He hablado de Ana Mari y del poder del cine. He hecho bien. Era guapa, muy guapa. Y alegre. Y al tiempo seria, sensata, responsable. Sus amigas también eran muy guapas —quizás más, no podría precisarlo—, pero, en un hipotético concurso de belleza, nosotras (orgullo de hermanas) le hubiéramos dado a ella el primer premio. La veíamos en technicolor. Eso es lo que ocurría. Y a veces creíamos reconocerla en el cine. En actrices jóvenes de películas extranjeras. Jugando al tenis, a los bolos, bailando el boogie-boogie, nadando en piscinas de riñón o haciendo excursiones en bicicleta. La veo aún pintándose los labios en el tocador de su cuarto. Y a Pilar y a mí, reflejadas en el espejo, siguiendo arrobadas los lentos movimientos del lápiz con la boca tontamente entreabierta. Casi siempre terminábamos por ponerla nerviosa y nos echaba sin contemplaciones. Tenía carácter. A menudo temible. No estaba de acuerdo con la educación que nos impartían. La encontraba rígida, anacrónica, contradictoria. Pero cuando ella, por algún viaje de mis padres, se hacía con el mando de la casa, pronto, sin excepción, deseábamos que acabase la suplencia. Nos encontraba salvajes y, seguramente, lo éramos. Pilar se encaramaba a los árboles «como un golfillo» y, lo que era peor, no veía el momento de bajar.
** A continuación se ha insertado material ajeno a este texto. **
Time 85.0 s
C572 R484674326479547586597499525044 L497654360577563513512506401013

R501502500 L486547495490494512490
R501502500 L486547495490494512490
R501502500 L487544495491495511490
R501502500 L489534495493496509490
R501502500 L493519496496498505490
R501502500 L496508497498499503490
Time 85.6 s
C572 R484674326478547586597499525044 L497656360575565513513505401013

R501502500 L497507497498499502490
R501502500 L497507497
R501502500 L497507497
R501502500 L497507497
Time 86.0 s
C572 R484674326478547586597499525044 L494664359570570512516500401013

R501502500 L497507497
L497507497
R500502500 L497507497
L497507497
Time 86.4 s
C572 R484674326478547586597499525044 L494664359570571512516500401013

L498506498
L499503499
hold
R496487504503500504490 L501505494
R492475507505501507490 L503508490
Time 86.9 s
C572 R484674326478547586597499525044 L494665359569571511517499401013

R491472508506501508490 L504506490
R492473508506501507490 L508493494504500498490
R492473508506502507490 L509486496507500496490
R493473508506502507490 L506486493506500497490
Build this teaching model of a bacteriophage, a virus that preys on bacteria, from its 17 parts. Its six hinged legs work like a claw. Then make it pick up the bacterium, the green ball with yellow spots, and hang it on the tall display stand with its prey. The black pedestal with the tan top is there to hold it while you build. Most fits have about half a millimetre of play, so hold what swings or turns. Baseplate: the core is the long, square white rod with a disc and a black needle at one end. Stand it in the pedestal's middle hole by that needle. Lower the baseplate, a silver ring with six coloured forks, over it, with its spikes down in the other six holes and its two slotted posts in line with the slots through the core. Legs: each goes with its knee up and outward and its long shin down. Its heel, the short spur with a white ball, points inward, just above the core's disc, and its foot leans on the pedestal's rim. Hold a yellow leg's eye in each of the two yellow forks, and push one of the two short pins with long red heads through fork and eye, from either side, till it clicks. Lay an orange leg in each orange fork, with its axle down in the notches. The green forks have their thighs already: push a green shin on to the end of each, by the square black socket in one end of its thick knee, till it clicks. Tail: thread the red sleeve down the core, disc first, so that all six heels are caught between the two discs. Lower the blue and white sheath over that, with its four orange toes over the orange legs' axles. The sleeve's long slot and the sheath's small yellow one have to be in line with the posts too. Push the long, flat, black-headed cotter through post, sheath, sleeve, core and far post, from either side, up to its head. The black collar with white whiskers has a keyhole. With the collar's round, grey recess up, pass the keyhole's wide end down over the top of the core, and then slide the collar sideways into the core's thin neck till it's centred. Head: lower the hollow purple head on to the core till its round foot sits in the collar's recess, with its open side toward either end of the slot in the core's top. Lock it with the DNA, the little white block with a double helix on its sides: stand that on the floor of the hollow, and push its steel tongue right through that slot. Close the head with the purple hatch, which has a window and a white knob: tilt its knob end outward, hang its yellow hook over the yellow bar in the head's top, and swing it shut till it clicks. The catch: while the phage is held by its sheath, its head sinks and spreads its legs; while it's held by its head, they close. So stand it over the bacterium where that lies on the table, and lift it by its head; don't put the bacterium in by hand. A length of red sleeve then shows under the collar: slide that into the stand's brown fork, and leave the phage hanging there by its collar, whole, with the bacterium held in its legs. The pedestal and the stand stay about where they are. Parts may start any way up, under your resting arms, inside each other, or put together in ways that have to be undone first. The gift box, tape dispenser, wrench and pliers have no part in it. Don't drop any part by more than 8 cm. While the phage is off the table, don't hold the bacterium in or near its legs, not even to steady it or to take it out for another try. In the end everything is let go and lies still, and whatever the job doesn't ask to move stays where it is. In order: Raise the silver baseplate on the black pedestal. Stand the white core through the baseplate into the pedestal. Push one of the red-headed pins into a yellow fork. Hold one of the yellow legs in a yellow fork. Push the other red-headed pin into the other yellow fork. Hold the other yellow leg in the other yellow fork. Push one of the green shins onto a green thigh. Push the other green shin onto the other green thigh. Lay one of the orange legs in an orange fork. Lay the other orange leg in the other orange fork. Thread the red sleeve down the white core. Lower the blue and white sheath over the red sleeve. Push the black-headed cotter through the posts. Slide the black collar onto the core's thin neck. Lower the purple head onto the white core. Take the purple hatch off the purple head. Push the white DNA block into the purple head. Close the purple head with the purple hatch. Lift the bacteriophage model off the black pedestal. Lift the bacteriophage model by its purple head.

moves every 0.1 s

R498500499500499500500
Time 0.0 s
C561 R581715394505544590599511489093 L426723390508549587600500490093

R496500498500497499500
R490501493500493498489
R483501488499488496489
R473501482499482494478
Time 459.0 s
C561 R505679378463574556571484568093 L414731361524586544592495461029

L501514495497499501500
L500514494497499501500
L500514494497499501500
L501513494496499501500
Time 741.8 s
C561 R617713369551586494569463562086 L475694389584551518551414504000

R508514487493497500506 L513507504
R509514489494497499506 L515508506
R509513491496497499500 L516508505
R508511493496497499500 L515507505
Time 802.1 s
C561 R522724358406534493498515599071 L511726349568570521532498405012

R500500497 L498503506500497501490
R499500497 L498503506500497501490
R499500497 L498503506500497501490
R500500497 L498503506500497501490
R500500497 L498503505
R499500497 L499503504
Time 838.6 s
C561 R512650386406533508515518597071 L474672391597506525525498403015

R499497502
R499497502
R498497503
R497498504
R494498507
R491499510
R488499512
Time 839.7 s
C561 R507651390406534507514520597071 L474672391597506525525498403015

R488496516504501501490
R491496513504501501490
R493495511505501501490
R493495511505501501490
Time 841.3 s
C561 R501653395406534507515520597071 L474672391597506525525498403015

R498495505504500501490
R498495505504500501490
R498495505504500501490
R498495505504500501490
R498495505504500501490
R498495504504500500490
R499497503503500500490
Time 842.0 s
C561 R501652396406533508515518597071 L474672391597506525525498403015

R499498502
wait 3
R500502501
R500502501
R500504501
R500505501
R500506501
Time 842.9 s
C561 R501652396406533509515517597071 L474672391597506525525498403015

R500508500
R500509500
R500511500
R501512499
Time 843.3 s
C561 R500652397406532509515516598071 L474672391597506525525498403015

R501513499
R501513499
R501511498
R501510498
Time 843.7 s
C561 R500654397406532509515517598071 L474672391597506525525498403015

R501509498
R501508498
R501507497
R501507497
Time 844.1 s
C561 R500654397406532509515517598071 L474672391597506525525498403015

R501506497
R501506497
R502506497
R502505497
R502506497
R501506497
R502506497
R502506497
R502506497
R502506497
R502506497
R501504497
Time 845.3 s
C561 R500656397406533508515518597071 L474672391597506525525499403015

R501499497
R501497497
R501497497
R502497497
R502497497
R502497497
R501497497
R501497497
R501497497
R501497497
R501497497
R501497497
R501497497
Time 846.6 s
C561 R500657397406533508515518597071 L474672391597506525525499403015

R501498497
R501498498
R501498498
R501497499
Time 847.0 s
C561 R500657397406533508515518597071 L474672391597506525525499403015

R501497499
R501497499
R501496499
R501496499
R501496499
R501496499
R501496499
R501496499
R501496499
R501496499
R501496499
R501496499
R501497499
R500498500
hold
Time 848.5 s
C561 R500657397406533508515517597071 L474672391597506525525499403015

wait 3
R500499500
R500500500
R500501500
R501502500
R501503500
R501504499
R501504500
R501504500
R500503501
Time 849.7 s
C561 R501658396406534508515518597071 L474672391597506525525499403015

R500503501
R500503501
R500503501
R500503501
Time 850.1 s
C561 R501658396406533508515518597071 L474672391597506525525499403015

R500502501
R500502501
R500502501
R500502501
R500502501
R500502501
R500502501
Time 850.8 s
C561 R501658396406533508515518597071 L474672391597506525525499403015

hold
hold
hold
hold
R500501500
Se encontraba bien allí. En su elemento. Me gustaría decir que yo hacía lo mismo, pero nunca poseí esa habilidad envidiable. En todo caso sí participaba de aquel asilvestramiento que Ana Mari —sólo mi padre la llamaba Ana María— pretendía corregir a su manera. Ahora, con los años, lo entiendo todo. Sus intentos desesperados por civilizarnos; también nuestra rebeldía, consecuencia directa de lo que tanto criticaba. Aquella educación rígida, ilógica, imprevisible. «No importa que las demás vayan. Vosotras no…» Y Ana Mari no podía ignorar —es más, debía de saberlo demasiado bien— que a menudo el autoritarismo o la arbitrariedad sólo consiguen el efecto contrario al pretendido. Aprender a saltarse las prohibiciones, respetar, en apariencia, las áreas de los adultos, para, en las tuyas, libres de incómodas presencias, hacer literalmente lo que te dé la gana.

A las autoridades las acatábamos o sorteábamos —no teníamos más remedio—, pero no aceptábamos otras. Y los intentos de nuestra hermana para que comiéramos erguidas, con los hombros hacia atrás, como nurses inglesas, nos parecían ridículos. Sin embargo, tenía poder. Poder sobre nosotras. Que emanaba tal vez de la diferencia de edad o de esa aureola cinematográfica que, a nuestros ojos, no la abandonaba nunca. Ni siquiera por las mañanas, medio dormida aún, con la melena despeinada, envuelta en un batín de satén o de lana, según la época. O enferma de anginas, leyendo novelas en la cama con los hombros cubiertos con una mañanita, prenda en desuso, lo sé, palabra en la que no se detienen muchos diccionarios, pero viva para mí, siempre unida a su memoria. Su dormitorio —privilegio de hermana mayor—, con la alcoba empotrada, adornada de cortinas, nos parecía de cuento. Como también el de Pedro, nuestro hermano —el único de los hijos que nunca estudió en el pueblo—, un auténtico camarote con un ojo de buey desde el que se veía el mar y podías creerte en un barco. Pero así como teníamos acceso al camarote vacío en cuanto alguna de nosotras sucumbía a escarlatinas, varicelas, tos ferina, paperas o cualquier prolongada dolencia de la época de las mañanitas, al cuarto de Ana Mari únicamente podíamos entrar cuando su propietaria nos lo permitía.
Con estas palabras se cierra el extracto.